A new and somewhat unexpected advantage of a plastic-coated fuse compared to known fuses with sockets and also fuses with epoxy coatings is the remarkably improved short-circuit current behavior. As FIG. 3 shows, the behavior of a fuse coated with plastic is remarkably better than the comparable behavior of a fuse coated with epoxy. In the tests carried out, the results of which are given in FIG. 3, an epoxy-coated fuse and a plastic-coated fuse according to the present invention were subjected to a short-circuit current test in which a current of 50A flowed at 125V and a 0.97 power factor. Current and voltage for the fuse according to the invention are designated 22 and 24 , respectively. 32 and 34 denote current and voltage for a known fuse coated with epoxy material. The most important information that these curves give is the i ² t value from the time the fuse opens. The area below half the current curve corresponds to this value, starting from the point in time at which the short-circuit interruption takes place. In the experiments carried out, whose results are shown in Fig. 3 are ge, this value is 4.38 A ² s for the fuse according to the invention, for the known fuse, however, 9,53A ² s.

It is readily apparent that a plastic ge shaped fuse body a remarkably improved Short-circuit current behavior shows that the renewed liquid are the soldered connection during the spraying process Number of fuses to be rejected reduces that one increased structural strength can be achieved and that the fuse sealed against liquid and moisture is.

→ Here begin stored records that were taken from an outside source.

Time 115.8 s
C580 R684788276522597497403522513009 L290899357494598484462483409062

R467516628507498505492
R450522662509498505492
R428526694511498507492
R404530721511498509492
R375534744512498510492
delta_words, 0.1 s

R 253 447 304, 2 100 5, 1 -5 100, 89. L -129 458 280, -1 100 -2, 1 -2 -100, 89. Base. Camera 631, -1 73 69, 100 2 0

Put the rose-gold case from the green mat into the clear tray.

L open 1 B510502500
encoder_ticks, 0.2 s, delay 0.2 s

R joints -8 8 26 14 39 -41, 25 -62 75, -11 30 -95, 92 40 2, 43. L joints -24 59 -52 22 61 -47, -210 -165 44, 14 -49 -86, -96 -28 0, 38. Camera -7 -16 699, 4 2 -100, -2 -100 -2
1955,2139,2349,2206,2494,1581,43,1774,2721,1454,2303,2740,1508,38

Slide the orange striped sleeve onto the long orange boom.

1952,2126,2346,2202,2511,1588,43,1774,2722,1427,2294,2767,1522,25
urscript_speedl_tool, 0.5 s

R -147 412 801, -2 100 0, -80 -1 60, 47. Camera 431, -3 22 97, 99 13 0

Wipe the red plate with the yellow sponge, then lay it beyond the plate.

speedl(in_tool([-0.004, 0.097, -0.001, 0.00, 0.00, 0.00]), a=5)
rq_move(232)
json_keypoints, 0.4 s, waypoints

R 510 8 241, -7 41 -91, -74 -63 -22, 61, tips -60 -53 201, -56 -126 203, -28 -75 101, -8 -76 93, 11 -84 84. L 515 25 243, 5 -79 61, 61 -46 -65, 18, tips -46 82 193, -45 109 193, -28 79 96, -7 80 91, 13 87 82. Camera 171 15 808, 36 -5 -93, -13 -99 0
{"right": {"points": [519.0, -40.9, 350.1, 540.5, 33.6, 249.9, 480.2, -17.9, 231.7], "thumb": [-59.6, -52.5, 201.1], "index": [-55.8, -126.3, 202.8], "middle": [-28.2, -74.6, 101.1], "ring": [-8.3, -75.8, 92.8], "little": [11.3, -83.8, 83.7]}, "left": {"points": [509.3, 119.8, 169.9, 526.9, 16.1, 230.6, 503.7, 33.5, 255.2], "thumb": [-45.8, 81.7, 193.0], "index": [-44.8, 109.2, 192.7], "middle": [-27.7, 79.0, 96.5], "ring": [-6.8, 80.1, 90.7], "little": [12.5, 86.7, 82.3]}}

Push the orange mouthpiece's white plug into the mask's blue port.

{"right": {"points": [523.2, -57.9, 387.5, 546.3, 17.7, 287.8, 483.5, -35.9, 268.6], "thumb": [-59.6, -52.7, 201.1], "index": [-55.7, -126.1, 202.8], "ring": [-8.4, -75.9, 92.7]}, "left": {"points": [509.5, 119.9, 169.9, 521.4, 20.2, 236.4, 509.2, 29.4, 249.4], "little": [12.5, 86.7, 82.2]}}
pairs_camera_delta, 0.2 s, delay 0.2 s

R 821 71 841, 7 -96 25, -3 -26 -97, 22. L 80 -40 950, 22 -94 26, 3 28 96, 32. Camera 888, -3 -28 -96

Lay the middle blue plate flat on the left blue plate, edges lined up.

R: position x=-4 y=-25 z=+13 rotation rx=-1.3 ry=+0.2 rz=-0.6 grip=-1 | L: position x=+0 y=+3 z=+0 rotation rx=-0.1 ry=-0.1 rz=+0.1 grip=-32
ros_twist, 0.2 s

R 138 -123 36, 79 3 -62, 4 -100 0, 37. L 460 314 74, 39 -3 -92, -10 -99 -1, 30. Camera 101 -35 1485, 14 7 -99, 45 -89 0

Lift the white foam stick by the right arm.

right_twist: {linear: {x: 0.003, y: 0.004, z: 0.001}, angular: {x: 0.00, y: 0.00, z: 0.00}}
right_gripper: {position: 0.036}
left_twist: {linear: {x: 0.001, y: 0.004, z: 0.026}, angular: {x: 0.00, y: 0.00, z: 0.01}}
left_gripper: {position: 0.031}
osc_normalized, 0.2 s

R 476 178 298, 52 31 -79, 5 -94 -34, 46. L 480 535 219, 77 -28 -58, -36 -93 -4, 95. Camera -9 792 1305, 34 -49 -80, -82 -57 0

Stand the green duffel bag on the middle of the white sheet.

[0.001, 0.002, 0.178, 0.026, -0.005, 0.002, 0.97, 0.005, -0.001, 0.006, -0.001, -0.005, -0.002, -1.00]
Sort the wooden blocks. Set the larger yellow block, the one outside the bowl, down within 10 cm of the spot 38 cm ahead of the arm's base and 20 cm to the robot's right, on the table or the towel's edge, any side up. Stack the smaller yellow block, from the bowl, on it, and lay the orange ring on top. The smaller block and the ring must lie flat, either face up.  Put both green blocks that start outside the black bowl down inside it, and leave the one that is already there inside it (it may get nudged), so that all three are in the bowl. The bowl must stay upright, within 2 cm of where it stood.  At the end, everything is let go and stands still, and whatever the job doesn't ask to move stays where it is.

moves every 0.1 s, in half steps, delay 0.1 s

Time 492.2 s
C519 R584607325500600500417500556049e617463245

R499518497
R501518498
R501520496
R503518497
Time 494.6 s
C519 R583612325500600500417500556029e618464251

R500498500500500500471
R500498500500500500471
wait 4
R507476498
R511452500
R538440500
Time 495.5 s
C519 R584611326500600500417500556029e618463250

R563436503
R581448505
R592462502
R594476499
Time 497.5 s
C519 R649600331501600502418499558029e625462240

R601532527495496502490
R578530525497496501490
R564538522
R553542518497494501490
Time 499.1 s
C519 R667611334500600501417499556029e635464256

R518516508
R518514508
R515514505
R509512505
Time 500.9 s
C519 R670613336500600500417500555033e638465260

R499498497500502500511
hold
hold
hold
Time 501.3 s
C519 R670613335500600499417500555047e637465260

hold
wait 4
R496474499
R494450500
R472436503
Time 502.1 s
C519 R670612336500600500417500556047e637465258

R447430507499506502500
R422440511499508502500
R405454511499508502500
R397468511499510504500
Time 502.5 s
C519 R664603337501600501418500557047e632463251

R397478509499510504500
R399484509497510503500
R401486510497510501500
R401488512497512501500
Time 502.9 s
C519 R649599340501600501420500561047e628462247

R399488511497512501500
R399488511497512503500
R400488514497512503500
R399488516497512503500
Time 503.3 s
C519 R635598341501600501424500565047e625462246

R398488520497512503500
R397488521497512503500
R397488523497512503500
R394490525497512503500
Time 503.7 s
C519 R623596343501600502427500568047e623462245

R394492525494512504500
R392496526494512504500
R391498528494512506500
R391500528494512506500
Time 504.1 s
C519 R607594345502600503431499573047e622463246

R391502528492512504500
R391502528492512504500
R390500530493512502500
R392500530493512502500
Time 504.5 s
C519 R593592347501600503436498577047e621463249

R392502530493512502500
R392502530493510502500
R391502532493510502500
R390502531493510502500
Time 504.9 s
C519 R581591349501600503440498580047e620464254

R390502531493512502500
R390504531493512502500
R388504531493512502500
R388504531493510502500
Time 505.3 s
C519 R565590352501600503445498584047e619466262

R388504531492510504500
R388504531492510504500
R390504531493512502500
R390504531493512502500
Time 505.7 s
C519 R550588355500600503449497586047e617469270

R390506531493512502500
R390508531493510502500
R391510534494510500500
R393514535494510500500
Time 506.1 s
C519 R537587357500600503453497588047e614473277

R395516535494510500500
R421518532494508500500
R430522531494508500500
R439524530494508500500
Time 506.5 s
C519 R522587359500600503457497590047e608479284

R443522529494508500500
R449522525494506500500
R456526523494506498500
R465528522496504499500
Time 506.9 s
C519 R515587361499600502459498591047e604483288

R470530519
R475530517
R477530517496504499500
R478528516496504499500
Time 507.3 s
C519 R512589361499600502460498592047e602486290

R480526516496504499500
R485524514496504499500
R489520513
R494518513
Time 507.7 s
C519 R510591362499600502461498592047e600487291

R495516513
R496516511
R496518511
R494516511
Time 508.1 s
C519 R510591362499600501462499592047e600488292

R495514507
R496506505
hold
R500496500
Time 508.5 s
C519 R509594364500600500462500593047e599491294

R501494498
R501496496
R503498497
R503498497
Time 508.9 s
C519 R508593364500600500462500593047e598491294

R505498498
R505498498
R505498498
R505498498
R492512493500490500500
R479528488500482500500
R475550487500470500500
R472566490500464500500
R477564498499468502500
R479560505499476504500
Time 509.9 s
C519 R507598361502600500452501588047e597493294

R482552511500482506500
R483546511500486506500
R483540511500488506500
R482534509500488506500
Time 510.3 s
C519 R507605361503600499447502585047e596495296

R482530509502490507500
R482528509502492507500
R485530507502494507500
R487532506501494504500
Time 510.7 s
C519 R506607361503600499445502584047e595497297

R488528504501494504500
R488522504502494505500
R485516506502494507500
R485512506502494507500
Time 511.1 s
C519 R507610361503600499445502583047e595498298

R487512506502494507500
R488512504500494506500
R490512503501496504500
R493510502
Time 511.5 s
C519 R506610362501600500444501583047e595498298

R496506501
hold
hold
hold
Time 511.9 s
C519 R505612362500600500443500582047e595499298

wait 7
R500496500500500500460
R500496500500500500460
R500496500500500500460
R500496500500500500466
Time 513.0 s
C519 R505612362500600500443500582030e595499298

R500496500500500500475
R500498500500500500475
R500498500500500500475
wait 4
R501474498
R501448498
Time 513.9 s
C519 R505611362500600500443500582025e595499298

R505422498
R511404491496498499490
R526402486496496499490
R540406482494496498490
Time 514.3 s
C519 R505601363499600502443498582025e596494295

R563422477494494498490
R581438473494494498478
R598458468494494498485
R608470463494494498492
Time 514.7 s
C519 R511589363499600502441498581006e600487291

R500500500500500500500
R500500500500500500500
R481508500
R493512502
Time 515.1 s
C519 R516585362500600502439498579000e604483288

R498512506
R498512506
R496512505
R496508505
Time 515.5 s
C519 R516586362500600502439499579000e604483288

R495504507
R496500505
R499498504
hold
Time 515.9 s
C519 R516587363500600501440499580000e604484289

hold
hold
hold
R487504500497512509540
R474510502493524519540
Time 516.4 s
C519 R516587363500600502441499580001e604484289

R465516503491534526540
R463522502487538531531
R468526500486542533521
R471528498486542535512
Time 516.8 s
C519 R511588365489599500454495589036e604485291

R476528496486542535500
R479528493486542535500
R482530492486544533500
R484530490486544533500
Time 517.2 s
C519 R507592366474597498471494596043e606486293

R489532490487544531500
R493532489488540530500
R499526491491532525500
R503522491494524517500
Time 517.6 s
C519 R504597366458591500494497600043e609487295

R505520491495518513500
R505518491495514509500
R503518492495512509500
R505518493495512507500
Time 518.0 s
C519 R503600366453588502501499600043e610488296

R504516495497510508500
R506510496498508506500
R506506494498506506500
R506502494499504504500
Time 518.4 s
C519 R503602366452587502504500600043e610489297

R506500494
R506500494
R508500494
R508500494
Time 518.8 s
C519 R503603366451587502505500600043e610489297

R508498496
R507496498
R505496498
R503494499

It should be noted that instead of plastic materials also other high temperature resistant materials can be used by using the solder bonds are melted again and a mechanical Strength and stability is created, and not only for staff protection but also for other types of Fuses.

Claims (4)

1. Fuse with improved short-circuit current behavior, characterized in that a plastic coating encloses the inner parts of the fuse. 2. Fuse, showing
an insulating housing open at opposite ends in the form of a cylindrical socket;
a fusible element housed in the housing;
a pair of end caps, which each terminate the ends of the socket, fix the ends of the melting element and establish an electrical connection to them, each cap being cup-shaped around a cylindrical recess and the one end of the socket being designed to receive and having an outer conductor, which is attached to the cap, protrudes from there to the outside and makes an electrical connection to the melting element; each cap containing a certain amount of solder which is melted to make electrical contact between the end caps and the ends of the fuse element, the fuse element also extending diagonally along the length of the housing or sleeve and a portion at each end has, which extends beyond the open end of the socket, is covered over part of the outer circumference of the socket and comes to lie between the socket ends and the cap ends;
and an adherent, insulating, high-temperature-resistant coating layer which surrounds the outside of the socket, the end caps and the conductors and covers, seals and firmly connects the socket, the two end caps and part of the conductors in the vicinity of the end caps. 3. Fuse according to claim 2, characterized in that the high temperature resistant coating layer made of art fabric exists. 4. Process for producing a rod-shaped elec trical fuse, characterized in that the fuse through an injection molding process with a uniform or uniform plastic body is encapsulated and the Solder connections are liquefied again.